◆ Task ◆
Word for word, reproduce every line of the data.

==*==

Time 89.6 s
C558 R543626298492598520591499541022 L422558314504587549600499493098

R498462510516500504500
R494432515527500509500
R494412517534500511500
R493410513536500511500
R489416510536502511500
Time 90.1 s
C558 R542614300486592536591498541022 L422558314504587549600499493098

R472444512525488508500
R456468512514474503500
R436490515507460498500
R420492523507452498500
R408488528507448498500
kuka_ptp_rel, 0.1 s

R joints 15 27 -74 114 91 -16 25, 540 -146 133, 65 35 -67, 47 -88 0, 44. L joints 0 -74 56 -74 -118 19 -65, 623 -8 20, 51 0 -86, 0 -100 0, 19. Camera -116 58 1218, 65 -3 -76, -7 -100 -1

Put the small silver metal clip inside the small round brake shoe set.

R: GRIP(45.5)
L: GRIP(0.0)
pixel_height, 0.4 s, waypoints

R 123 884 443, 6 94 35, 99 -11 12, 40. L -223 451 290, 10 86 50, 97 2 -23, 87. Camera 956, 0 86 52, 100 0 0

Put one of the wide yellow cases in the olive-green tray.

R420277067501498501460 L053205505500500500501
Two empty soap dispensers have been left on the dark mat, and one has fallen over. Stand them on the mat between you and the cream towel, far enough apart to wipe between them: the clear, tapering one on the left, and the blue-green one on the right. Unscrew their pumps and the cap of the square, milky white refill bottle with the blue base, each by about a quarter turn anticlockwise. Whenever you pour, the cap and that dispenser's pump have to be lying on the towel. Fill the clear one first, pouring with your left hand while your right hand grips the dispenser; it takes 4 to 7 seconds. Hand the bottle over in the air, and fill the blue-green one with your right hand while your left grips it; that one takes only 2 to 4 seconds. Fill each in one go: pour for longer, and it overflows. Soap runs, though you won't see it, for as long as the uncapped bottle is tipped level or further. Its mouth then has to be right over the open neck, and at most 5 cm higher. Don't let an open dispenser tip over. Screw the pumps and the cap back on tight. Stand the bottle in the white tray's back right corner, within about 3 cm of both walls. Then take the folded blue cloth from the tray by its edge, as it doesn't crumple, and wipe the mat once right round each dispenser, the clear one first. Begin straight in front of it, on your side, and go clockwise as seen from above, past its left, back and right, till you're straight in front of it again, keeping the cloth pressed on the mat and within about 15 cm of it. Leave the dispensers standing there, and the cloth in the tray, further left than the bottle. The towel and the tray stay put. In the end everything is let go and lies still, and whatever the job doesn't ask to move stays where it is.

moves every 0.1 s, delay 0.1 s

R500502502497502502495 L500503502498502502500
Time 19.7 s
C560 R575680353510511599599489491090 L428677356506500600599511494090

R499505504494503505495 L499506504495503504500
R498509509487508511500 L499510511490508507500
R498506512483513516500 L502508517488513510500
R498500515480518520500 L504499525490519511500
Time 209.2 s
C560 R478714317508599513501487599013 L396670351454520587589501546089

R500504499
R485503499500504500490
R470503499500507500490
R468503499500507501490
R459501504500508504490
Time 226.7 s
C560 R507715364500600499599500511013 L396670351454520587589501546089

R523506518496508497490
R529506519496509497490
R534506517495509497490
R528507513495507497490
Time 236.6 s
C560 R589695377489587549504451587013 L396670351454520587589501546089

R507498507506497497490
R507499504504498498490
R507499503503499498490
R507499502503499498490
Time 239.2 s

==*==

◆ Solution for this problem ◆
Time 89.6 s
C558 R543626298492598520591499541022 L422558314504587549600499493098

R498462510516500504500
R494432515527500509500
R494412517534500511500
R493410513536500511500
R489416510536502511500
Time 90.1 s
C558 R542614300486592536591498541022 L422558314504587549600499493098

R472444512525488508500
R456468512514474503500
R436490515507460498500
R420492523507452498500
R408488528507448498500
kuka_ptp_rel, 0.1 s

R joints 15 27 -74 114 91 -16 25, 540 -146 133, 65 35 -67, 47 -88 0, 44. L joints 0 -74 56 -74 -118 19 -65, 623 -8 20, 51 0 -86, 0 -100 0, 19. Camera -116 58 1218, 65 -3 -76, -7 -100 -1

Put the small silver metal clip inside the small round brake shoe set.

R: GRIP(45.5)
L: GRIP(0.0)
pixel_height, 0.4 s, waypoints

R 123 884 443, 6 94 35, 99 -11 12, 40. L -223 451 290, 10 86 50, 97 2 -23, 87. Camera 956, 0 86 52, 100 0 0

Put one of the wide yellow cases in the olive-green tray.

R420277067501498501460 L053205505500500500501
Two empty soap dispensers have been left on the dark mat, and one has fallen over. Stand them on the mat between you and the cream towel, far enough apart to wipe between them: the clear, tapering one on the left, and the blue-green one on the right. Unscrew their pumps and the cap of the square, milky white refill bottle with the blue base, each by about a quarter turn anticlockwise. Whenever you pour, the cap and that dispenser's pump have to be lying on the towel. Fill the clear one first, pouring with your left hand while your right hand grips the dispenser; it takes 4 to 7 seconds. Hand the bottle over in the air, and fill the blue-green one with your right hand while your left grips it; that one takes only 2 to 4 seconds. Fill each in one go: pour for longer, and it overflows. Soap runs, though you won't see it, for as long as the uncapped bottle is tipped level or further. Its mouth then has to be right over the open neck, and at most 5 cm higher. Don't let an open dispenser tip over. Screw the pumps and the cap back on tight. Stand the bottle in the white tray's back right corner, within about 3 cm of both walls. Then take the folded blue cloth from the tray by its edge, as it doesn't crumple, and wipe the mat once right round each dispenser, the clear one first. Begin straight in front of it, on your side, and go clockwise as seen from above, past its left, back and right, till you're straight in front of it again, keeping the cloth pressed on the mat and within about 15 cm of it. Leave the dispensers standing there, and the cloth in the tray, further left than the bottle. The towel and the tray stay put. In the end everything is let go and lies still, and whatever the job doesn't ask to move stays where it is.

moves every 0.1 s, delay 0.1 s

R500502502497502502495 L500503502498502502500
Time 19.7 s
C560 R575680353510511599599489491090 L428677356506500600599511494090

R499505504494503505495 L499506504495503504500
R498509509487508511500 L499510511490508507500
R498506512483513516500 L502508517488513510500
R498500515480518520500 L504499525490519511500
Time 209.2 s
C560 R478714317508599513501487599013 L396670351454520587589501546089

R500504499
R485503499500504500490
R470503499500507500490
R468503499500507501490
R459501504500508504490
Time 226.7 s
C560 R507715364500600499599500511013 L396670351454520587589501546089

R523506518496508497490
R529506519496509497490
R534506517495509497490
R528507513495507497490
Time 236.6 s
C560 R589695377489587549504451587013 L396670351454520587589501546089

R507498507506497497490
R507499504504498498490
R507499503503499498490
R507499502503499498490
Time 239.2 s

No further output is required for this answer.